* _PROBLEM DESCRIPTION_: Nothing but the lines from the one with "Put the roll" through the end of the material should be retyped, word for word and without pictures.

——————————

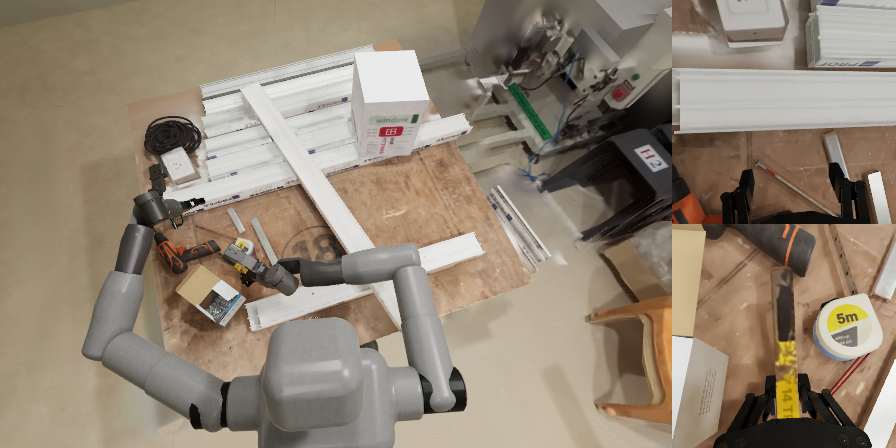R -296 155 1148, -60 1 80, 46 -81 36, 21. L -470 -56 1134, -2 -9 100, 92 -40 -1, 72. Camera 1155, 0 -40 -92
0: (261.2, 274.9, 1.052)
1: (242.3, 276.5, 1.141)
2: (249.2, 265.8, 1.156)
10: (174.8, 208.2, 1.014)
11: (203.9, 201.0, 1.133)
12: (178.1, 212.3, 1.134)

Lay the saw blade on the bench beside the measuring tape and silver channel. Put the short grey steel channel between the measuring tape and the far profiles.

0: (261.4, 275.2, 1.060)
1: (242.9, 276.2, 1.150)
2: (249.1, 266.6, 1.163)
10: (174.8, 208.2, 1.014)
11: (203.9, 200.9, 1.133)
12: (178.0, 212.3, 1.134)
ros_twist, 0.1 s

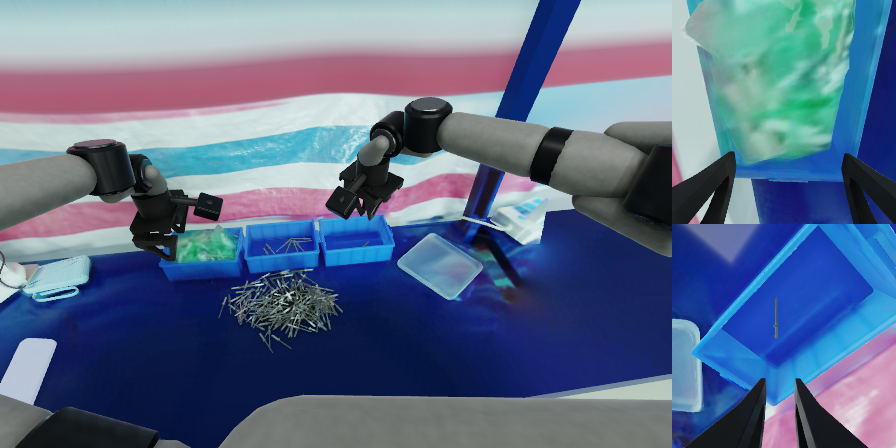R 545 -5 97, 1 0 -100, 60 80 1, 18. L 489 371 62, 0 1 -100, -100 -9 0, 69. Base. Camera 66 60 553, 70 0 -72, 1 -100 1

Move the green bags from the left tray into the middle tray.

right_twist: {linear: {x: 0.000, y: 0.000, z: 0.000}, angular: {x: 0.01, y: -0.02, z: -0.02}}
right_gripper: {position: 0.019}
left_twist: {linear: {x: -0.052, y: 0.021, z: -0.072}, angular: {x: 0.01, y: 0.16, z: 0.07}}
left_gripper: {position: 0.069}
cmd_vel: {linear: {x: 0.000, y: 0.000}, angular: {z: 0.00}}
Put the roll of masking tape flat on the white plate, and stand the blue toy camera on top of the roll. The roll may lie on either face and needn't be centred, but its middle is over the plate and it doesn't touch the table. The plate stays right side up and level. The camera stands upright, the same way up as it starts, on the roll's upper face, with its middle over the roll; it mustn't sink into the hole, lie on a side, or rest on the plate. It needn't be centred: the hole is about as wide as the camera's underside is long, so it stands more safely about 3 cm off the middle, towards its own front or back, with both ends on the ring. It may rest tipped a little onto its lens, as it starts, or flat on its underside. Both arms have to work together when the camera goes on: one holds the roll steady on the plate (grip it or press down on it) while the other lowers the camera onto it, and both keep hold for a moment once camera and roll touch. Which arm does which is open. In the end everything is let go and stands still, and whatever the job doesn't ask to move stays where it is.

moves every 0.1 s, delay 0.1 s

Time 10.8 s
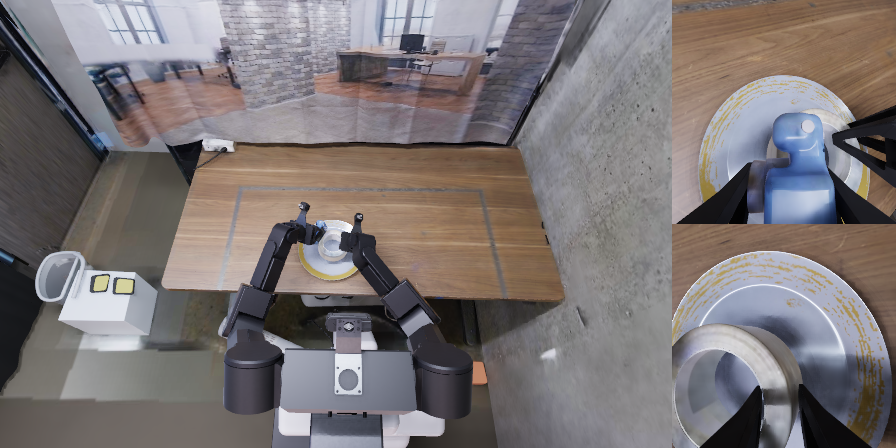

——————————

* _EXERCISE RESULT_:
Put the roll of masking tape flat on the white plate, and stand the blue toy camera on top of the roll. The roll may lie on either face and needn't be centred, but its middle is over the plate and it doesn't touch the table. The plate stays right side up and level. The camera stands upright, the same way up as it starts, on the roll's upper face, with its middle over the roll; it mustn't sink into the hole, lie on a side, or rest on the plate. It needn't be centred: the hole is about as wide as the camera's underside is long, so it stands more safely about 3 cm off the middle, towards its own front or back, with both ends on the ring. It may rest tipped a little onto its lens, as it starts, or flat on its underside. Both arms have to work together when the camera goes on: one holds the roll steady on the plate (grip it or press down on it) while the other lowers the camera onto it, and both keep hold for a moment once camera and roll touch. Which arm does which is open. In the end everything is let go and stands still, and whatever the job doesn't ask to move stays where it is.

moves every 0.1 s, delay 0.1 s

Time 10.8 s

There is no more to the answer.